Analysis for NEM
- 📈 Growth — 29/30
- 💰 Profitability — 18/20
- 🏦 Financial Health — 19/20
- 💵 Valuation — 14/20
- ⚠️ Risk — 3/10
Summary:
📈 Growth & Financial Trajectory
Over eight quarters, revenue rose from about $4.02B (Q1 2024) to $7.31B (Q1 2026), an ~83% gain. Net income attributable to parent grew from about $0.19B to $3.26B, with prints trending higher through 2025 and into 2026, signaling a sustained earnings ramp alongside the revenue expansion.
💰 Margins & Cash Flow
Operating margins have been robust, with Q1 2026 showing a strong operating income of $4.47B on $7.31B revenues (~61%). Cash flow from operations reinforced strength, rising to $3.785B in Q1 2026, while investing cash flow remained negative as typical for a capital-intensive miner.
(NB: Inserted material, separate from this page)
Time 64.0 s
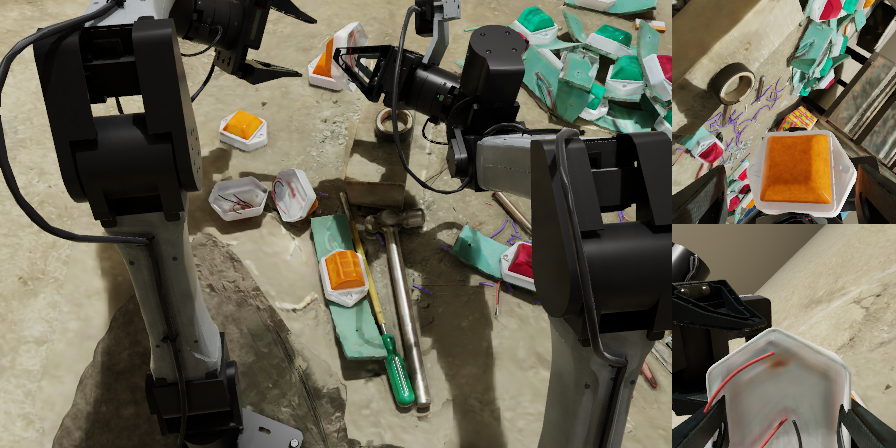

Net financing cash flows fluctuated but the company demonstrated positive operating leverage amid improving profitability.
🛡️ Balance Sheet & Liquidity
Balance-sheet indicators remained solid: total assets around $55–57B, liabilities near $22–23B, and equity approximately $33–35B across quarters. Long-term debt hovered around $5–8B, with current assets/liabilities indicating liquidity above 2x (e.g., Q1 2026: current assets $13.51B vs current liabilities $5.53B). Resilience is supported by a strong equity base and manageable leverage.
⚠️ Key Drivers & Risks
- Drivers: rising mining volumes/throughput, favorable operating leverage, and commodity price backdrop (gold-focused exposure).
- Risks: commodity price volatility, cyclicality in mining, regulatory/environmental factors, and sensitivity to FX or capex swings.